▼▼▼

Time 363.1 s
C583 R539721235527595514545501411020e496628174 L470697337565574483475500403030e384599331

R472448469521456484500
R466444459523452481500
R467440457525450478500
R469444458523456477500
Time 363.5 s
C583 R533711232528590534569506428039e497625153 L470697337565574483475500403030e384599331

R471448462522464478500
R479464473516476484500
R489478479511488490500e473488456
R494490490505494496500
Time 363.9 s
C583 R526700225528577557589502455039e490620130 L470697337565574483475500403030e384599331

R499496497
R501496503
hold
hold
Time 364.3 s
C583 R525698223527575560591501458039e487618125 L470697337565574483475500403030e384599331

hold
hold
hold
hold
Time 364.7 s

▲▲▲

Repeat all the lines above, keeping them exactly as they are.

Time 363.1 s
C583 R539721235527595514545501411020e496628174 L470697337565574483475500403030e384599331

R472448469521456484500
R466444459523452481500
R467440457525450478500
R469444458523456477500
Time 363.5 s
C583 R533711232528590534569506428039e497625153 L470697337565574483475500403030e384599331

R471448462522464478500
R479464473516476484500
R489478479511488490500e473488456
R494490490505494496500
Time 363.9 s
C583 R526700225528577557589502455039e490620130 L470697337565574483475500403030e384599331

R499496497
R501496503
hold
hold
Time 364.3 s
C583 R525698223527575560591501458039e487618125 L470697337565574483475500403030e384599331

hold
hold
hold
hold
Time 364.7 s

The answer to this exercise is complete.